Recevez l’assurance de mon affection chrétienne.

T.A. Powerscourt

Lettre 7

… Il semble que la création tout entière soit en travail pour enfanter quelque grand événement, et que la pauvre Irlande soit montée en mémoire devant Dieu. Oh ! qui sommes-nous pour pouvoir considérer toutes les circonstances avec une assurance parfaite que chacune d’elles travaille, travaillera et doit travailler à notre bonheur éternel ! Si notre jugement était juste, c’est de cette manière que nous les envisagerions, et alors, dans chaque nouvelle manifestation de la puissance du Dieu qui est notre Dieu, nous aurions une consolation nouvelle.
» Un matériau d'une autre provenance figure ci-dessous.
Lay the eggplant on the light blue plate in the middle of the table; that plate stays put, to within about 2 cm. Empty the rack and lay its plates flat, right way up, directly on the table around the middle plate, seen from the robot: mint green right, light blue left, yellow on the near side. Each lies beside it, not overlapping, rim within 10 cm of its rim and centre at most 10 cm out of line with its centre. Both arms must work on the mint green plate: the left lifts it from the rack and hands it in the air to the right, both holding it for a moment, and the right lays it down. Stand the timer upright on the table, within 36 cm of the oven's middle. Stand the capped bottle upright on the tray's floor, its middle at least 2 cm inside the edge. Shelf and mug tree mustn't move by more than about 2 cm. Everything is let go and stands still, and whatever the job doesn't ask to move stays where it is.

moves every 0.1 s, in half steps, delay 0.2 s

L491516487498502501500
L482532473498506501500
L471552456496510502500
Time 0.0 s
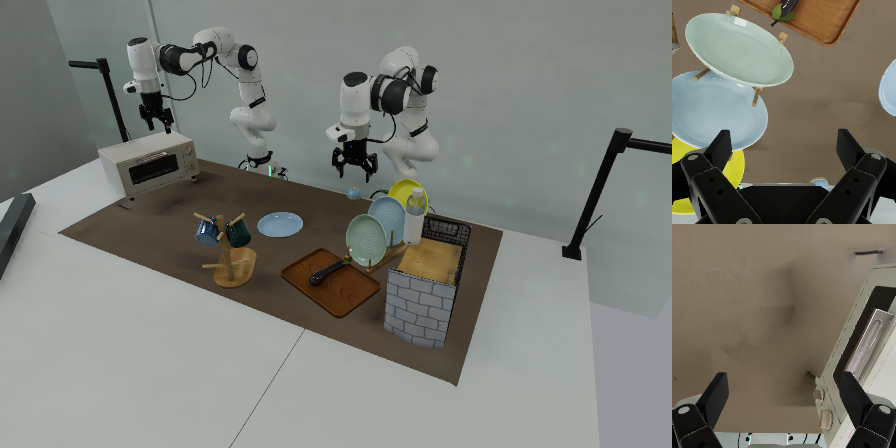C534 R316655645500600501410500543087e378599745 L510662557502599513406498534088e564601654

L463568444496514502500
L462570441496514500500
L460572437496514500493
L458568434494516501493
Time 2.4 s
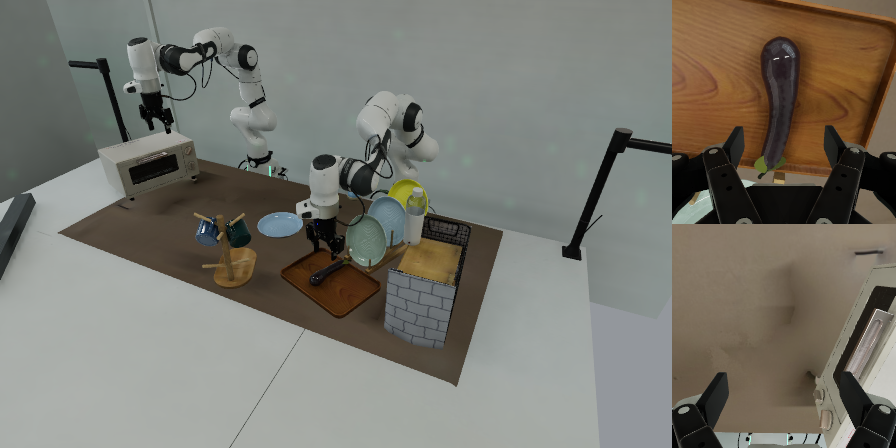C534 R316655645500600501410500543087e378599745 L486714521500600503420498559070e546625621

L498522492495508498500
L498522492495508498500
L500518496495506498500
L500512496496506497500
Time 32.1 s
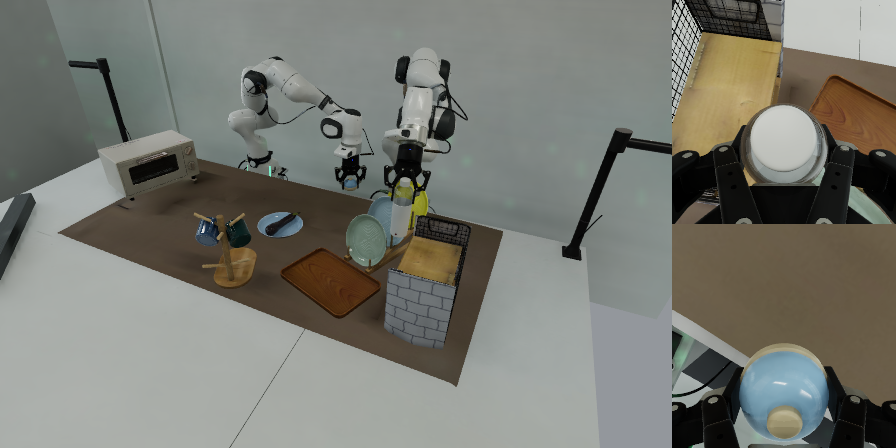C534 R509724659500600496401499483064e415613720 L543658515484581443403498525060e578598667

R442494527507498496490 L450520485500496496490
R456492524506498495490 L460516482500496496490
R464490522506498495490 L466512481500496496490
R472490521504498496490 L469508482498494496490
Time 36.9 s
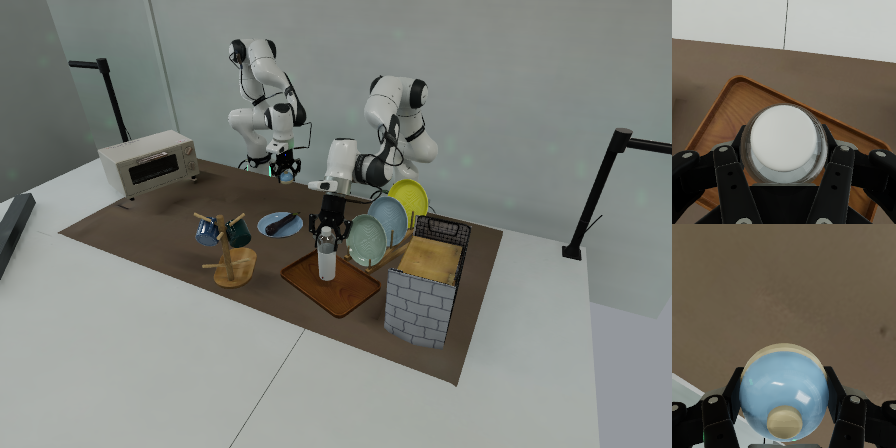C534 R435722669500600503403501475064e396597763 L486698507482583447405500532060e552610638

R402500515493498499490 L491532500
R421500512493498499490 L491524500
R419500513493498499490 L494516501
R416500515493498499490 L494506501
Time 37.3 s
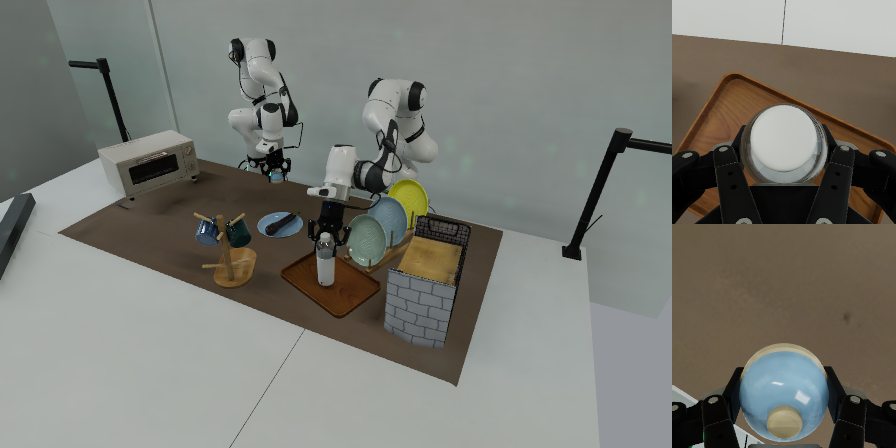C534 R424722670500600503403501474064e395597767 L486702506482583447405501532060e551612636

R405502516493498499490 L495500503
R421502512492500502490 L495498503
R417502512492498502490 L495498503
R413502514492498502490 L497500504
Lors même que la terre serait ébranlée jusque dans ses fondements ; lors même qu’extérieurement nous sentirions la malédiction que mérite le péché, nous ne considérerions aucune chose comme un mal réel ; nous serions simplement spectateurs et nous regarderions tout depuis l’ouverture de l’inébranlable rocher dans lequel nous nous serions réfugiés. De là nous pourrions défier avec hardiesse les détresses et les persécutions. Nous avons le Très-haut pour notre haute retraite. Faciles à être mis en mouvement comme le volant, nous pouvons être lancés depuis le moi jusqu’à Satan, et renvoyés de Satan au moi, jusqu’à ce que l’un et l’autre soient fatigués ; mais ni le péché, ni le moi, ni Satan ne pourront porter atteinte à notre vie, car elle est cachée avec Christ en Dieu [Colossiens chapitre 3 verset 3].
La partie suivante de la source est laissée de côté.